Control design for power assisted bicycle trailer

Abstract

Abstract This thesis presents the design and implementation of a controller for an electric trailer attached to a bicycle, aiming to ensure that the cyclist does not experience any additional load arising from the trailer. Our presented controller’s objective is to minimize the force between the bicycle and the trailer, regardless of load variations, wind conditions, or road terrain. The studied trailer’s rigid mechanical construction results in a system that does not display any meaningful dynamics with respect to the applied wheel torque and the resultant force generated at the tow hitch. This static behavior enables the formulation of the controller as a static optimization problem. By applying Newtonian physics, we derive a motion model, leading to the development of a model-based controller capable of real-time control. Additionally, an online parameter estimation algorithm is developed, where the gradient of the model serves as a weight to penalize the relative change of each parameter.

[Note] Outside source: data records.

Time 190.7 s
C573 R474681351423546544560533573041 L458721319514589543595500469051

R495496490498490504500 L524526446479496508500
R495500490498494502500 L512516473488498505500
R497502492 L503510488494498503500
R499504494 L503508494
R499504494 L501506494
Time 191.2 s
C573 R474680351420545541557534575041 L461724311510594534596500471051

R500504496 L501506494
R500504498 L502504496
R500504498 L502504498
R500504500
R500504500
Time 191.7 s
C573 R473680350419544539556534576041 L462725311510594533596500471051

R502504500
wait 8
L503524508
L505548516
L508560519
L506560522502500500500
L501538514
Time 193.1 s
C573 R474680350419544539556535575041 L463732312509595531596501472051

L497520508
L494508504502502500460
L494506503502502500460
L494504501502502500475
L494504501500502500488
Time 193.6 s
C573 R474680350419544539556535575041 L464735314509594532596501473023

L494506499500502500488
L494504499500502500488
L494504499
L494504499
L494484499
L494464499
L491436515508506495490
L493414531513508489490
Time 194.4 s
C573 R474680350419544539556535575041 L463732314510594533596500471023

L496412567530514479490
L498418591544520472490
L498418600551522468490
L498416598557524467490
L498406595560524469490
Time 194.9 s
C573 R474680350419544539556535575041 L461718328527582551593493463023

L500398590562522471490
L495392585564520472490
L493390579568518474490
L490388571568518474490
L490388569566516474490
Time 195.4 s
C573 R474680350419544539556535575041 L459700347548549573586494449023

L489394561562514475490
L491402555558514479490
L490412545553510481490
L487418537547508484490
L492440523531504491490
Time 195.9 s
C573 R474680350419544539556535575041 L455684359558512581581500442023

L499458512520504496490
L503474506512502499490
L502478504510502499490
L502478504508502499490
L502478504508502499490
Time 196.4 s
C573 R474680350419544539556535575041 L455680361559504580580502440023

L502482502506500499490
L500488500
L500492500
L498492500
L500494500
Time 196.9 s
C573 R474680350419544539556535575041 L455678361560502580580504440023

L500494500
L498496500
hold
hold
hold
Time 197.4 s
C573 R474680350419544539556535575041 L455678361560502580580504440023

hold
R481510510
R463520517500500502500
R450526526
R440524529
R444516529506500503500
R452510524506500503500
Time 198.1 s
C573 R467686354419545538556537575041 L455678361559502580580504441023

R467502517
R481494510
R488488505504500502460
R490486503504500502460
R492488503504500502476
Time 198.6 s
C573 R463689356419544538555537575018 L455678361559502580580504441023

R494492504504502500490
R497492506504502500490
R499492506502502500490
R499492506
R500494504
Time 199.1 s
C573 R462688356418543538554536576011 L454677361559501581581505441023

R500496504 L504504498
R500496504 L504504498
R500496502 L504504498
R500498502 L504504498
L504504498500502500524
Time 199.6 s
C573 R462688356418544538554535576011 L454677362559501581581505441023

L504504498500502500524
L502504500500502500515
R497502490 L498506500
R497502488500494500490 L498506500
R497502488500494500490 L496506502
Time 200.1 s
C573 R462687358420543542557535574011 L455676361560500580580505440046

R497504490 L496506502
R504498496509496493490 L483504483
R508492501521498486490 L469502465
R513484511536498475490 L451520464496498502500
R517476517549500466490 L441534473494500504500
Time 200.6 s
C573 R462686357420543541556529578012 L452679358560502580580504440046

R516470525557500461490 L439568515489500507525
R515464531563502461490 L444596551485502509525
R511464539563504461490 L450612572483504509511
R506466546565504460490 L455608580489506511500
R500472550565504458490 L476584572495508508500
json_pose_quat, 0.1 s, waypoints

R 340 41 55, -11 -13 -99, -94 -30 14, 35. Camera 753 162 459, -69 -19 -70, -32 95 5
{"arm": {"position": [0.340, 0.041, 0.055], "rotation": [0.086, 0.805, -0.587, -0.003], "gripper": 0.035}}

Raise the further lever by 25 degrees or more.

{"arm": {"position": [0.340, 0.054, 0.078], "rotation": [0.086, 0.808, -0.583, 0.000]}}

By assigning different convergence rates during runtime to the parameters — trailer mass, rolling resistance coefficient, and wind drag coefficient—the estimation process can more accurately reflect real-world conditions. The developed controller was evaluated against conventional control regulators, particularly proportional and integral controllers, using a set of initial parameters. The results are promising, indicating that the online parameter estimation method is effective with an model error of 12% when compared to the true sensor value.